At the moment, the API will let you pull datatable formatted data from your database into the Google namespace. But suppose the next step is for the API to make a call on your database using a query you have handcrafted; then add in some fear that Google has already sussed out how to Crawl through HTML forms by parsing a form and then automatically generating and posting queries using those forms to find more links from deep within a website, and you can see how giving the Google API a single query on your database would tell them some “useful info” (?!;-) about your database schema – info they could use to scrape and index a little more data out of your database…

Now of course the Viz API service may never extend that far, and I’m sure Google’s T&C’s would guarantee “good Internet citizenry practices”, but the potential for evil will be there…

And finally, it’s probably also worth mentioning that even if we don’t give the Goog the keys to our databases, plenty of us are in the habit of feeding public data stores anyway. For example, there are several sites built specifically around visualising user submitted data, (if you make it public…): Many Eyes and Swivel, for example. And then of course, there’s also Google Spreadsheets, DabbleDB, Zoho sheet etc etc.

The race for data is on… what are the consequences?!;-)

PS see also Track’n’graph, iCharts and widgenie. Or how about Daytum and mycrocosm.

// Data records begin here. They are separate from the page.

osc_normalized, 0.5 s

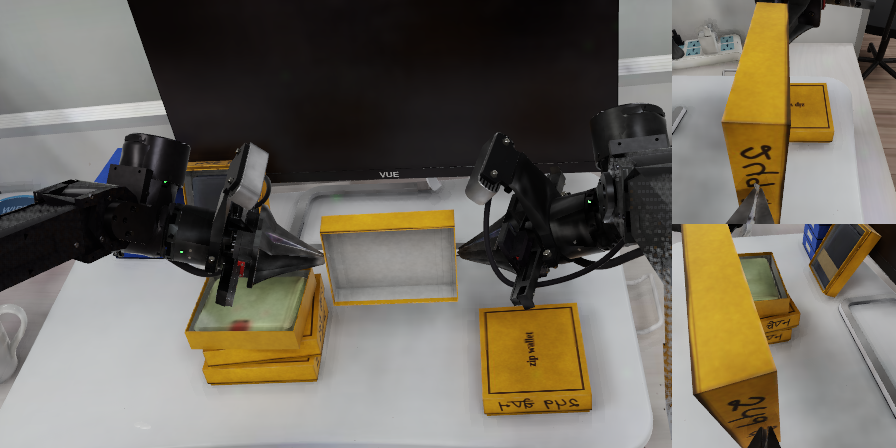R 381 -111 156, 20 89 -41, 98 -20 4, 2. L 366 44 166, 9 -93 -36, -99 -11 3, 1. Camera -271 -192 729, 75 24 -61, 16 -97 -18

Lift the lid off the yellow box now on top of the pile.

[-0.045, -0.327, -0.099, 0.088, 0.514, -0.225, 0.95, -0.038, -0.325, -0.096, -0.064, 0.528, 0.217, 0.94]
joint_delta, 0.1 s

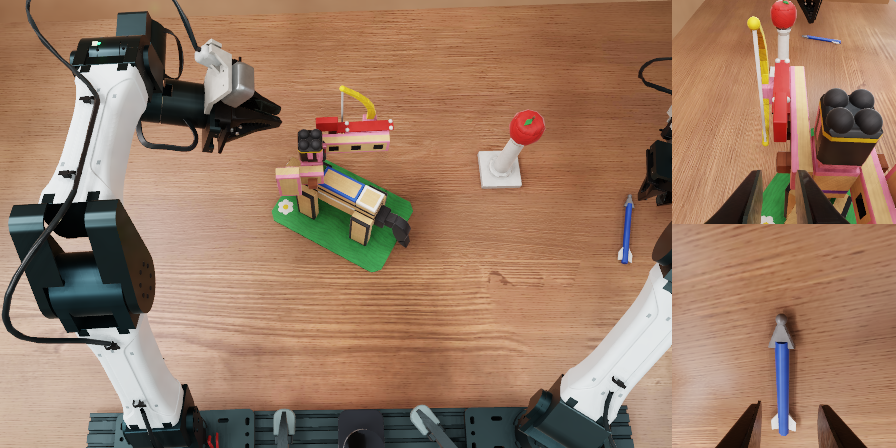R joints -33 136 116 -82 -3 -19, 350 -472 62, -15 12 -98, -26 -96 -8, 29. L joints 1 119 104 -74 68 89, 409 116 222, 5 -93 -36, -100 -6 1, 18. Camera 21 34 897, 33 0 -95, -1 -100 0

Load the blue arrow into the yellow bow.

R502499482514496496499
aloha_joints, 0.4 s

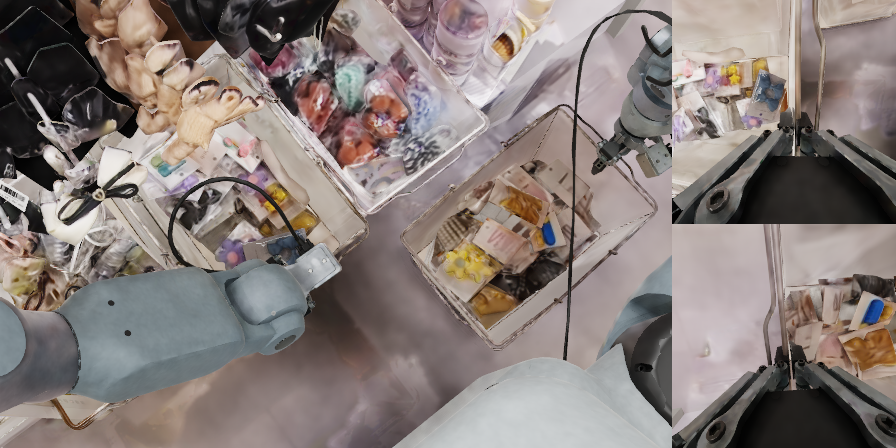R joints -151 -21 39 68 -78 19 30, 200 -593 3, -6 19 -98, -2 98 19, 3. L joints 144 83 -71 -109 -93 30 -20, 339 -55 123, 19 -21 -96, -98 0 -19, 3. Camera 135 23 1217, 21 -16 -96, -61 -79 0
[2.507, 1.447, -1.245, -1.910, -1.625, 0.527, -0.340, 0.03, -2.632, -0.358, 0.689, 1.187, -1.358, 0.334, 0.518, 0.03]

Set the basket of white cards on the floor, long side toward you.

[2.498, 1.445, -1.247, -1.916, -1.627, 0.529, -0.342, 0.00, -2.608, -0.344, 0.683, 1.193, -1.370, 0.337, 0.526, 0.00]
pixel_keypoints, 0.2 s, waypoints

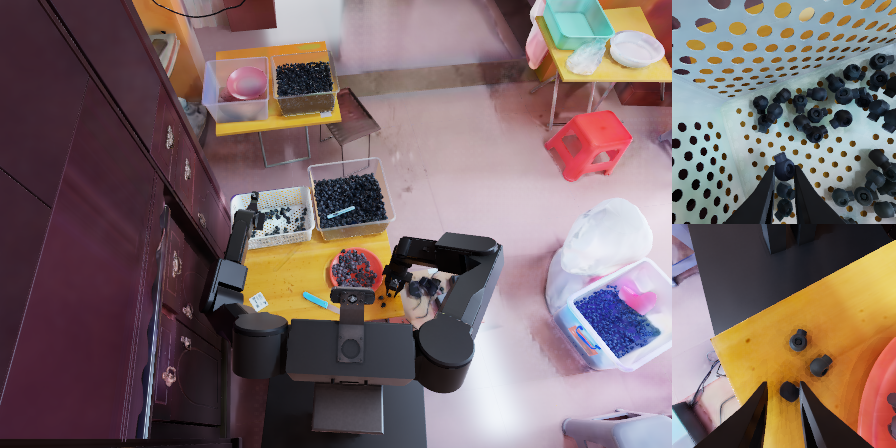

Also related: “Self-surveillance”.

Confused About the Consequences

In the previous couple of posts, I’ve rambled about web apps that will find a book from its cover and a song just by playing it and your online contacts across a myriad of services from your username on a single service.

But today I saw something that brought home to me the consequences of aggregating millions of tiny individual actions, in this case photo uploads to the flickr social photo site.

Form my reading of the post, the purple overlays in the images above – not the blue bounding boxes – are generated automatically by clustering geotagged and placename tagged images and extrapolating a well contoured shape around them.

That is, from the photos tagged “London” [that is, photos that are tagged with London in Yahoo’s WOE service], the algorithm creates the purple “London city” overlay in the above diagram.

For each an every photo upload, there is maybe a tiny personal consequence. For millions of photo uploads, there are consequences like this… (From millions of personal votes cast, there’s the possible consequence of change…) [Update: apparently, flickr received its 3 billionth upload at the start of November…]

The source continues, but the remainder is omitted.